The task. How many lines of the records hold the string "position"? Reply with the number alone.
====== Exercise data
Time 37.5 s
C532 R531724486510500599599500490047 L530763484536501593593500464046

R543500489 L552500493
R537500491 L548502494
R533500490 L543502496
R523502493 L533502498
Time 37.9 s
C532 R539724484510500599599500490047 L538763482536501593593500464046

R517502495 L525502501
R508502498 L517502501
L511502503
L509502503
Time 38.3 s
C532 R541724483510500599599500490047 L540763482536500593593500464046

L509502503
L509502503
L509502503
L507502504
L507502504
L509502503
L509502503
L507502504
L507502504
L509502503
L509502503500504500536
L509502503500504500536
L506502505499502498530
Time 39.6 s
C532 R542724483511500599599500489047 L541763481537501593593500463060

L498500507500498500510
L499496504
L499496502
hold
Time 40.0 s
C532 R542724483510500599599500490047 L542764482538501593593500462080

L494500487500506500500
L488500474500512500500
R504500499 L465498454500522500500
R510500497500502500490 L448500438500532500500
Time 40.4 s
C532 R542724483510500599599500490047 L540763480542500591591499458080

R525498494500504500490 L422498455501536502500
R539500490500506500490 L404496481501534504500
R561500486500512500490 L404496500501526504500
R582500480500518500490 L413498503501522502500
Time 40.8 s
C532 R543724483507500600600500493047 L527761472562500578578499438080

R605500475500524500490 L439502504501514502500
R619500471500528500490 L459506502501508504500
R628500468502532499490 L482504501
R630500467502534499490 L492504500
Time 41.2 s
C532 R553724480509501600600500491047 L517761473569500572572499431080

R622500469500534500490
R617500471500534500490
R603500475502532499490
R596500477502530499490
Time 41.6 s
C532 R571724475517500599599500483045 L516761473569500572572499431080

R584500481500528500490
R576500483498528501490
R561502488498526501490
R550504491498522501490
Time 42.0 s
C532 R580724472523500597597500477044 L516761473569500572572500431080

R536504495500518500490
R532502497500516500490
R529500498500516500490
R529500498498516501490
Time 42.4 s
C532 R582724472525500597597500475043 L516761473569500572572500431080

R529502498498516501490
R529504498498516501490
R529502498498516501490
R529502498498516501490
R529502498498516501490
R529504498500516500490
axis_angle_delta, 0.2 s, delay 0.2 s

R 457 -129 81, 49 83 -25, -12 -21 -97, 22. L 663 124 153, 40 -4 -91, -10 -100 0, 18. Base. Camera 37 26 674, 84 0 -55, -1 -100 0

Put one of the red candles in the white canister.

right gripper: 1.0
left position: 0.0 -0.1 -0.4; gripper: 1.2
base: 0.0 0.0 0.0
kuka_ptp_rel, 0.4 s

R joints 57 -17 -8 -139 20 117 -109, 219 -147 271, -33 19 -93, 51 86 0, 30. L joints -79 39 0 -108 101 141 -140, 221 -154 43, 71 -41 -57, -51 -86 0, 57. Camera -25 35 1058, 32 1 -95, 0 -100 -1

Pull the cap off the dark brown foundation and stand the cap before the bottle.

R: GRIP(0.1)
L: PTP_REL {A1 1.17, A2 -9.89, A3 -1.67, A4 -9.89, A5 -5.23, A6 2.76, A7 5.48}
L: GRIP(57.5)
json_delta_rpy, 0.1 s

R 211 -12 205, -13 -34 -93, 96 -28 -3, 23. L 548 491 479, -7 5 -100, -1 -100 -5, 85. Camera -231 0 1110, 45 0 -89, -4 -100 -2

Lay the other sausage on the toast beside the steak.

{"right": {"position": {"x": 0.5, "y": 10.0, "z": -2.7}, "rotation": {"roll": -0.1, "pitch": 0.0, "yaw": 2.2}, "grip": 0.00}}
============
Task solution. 2